说到这里,我倒是想起一些大家经常问我的问题,比如用什么饵,或者在什么情况下用。其实没有绝对的答案,但可以简单做个对比:
| “笔法” (钓法类型) | “墨” (常用拟饵/钓饵) | “章法” (适用场景/水情) | 个人体会/风格 |
|---|---|---|---|
| 远投路亚 | 铁板 (20-60g)、米诺 (10-20cm)、波趴 | 远距离标点、深水区、风浪较大、水色浑浊时寻找掠食鱼 | 追求大范围搜索、感官冲击力强,搏大鱼的爆发感。 |
| 矶钓/筏钓 | 南极虾、颗粒饵、活虾、小活鱼 | 礁石区、鱼排下、港湾内、流速平稳、水深适中的复杂地形 | 讲究精细化作钓、线组搭配、诱钓结合,享受等待和“读漂”的乐趣,常见鱼种如黑鲷、石斑。 |
| 船钓重铅 | 重铅、软虫、活饵(鱿鱼、小鱼) | 深水海沟、沉船遗迹、离岸较远的大鱼标点 | 直击深层大物,力量对决,考验体力和耐力,鱼获往往体型巨大。 |
| 岸抛假饵 | VIB、铅笔、软虫 (德州钓组/卡罗莱纳钓组) | 岸边水深较浅、礁石缝隙、流水边缘、障碍物旁 | 强调拟饵的模仿真实度、精细操控,搜寻障碍物附近的隐藏鱼类,如鲈鱼、翘嘴。 |
这几年,我更喜欢用软饵,尤其是搭配VMC 7385圆弧钩的德州钓组。那软虫在水底的摇曳姿态,跟受伤的小鱼小虾别无二致。这种钓法要求你对水底地形有极高的感知,一点点拖动,停顿,再拖动,模仿小鱼觅食的动作。这种时候,线组的灵敏度就显得尤为重要,PE主线的无延展性让水下的任何风吹草动都逃不过你的感知。

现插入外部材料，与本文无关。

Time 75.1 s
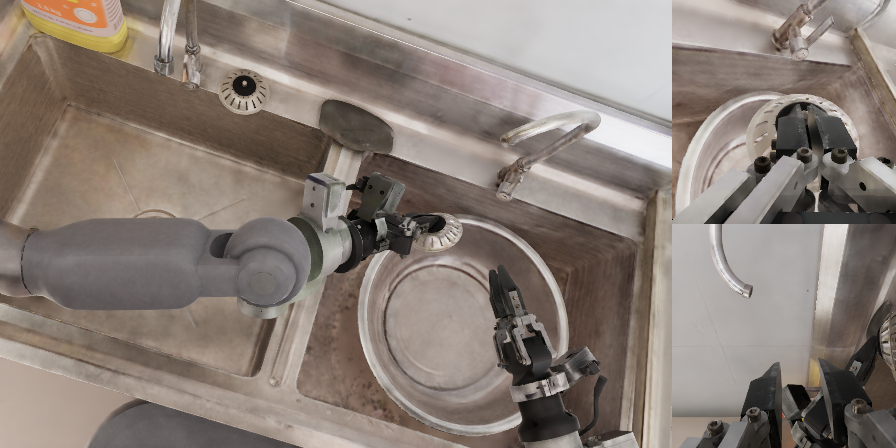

海钓这玩意儿,真不是一朝一夕就能练成的。它需要你不断地学习,不断地失败,然后从失败中汲取教训。我也曾无数次地跑鱼,甚至竿子被猛货拉断过。还记得有一次,在东山岛的外海,潮水正急,我用沉水铅笔在流沟的边上搜寻,突然一个炸裂的咬口,竿子直接被拉成一个夸张的弓形,轮子的泄力疯狂出线。搏了十几分钟,我感觉那条鱼的力量开始减弱,心里正窃喜,结果一个不小心,线组在礁石上被磨断,眼睁睁看着那条可能是我这辈子最大的牛港扬长而去,心里那个懊恼啊,比丢了钱还难受。但每次跑鱼,我都会坐下来,仔细回想每一个环节,是不是泄力没调好?是不是走位没跟上?是不是线组强度不够?每一次的遗憾,都是下一次“下笔”的指引。
说到底,“海钓书法”写的是什么?写的是耐心,写的是专注,写的是对大海的敬畏。它不是为了那条鱼,虽然鱼是成果,是你的“作品”。更重要的是那个过程,那种与大自然深度链接的感觉。海风咸腥,阳光耀眼,浪声拍打着船舷,远处的渔火明明灭灭。你站在船头,或者礁石上,抛出一竿,就像在宣纸上落下第一笔。然后,就是漫长的等待,精微的感知,和那一触即发的搏斗。每一次出海,都是一次全新的创作,每一条鱼,都是这幅画卷上不可或缺的点睛之笔。或许有些画永远不能完成,但那份心血和投入,早已融进了大海的脉搏里。这就是我所理解的,海钓的“书法”。这门“艺术”,我这辈子是戒不掉了,也永远在路上。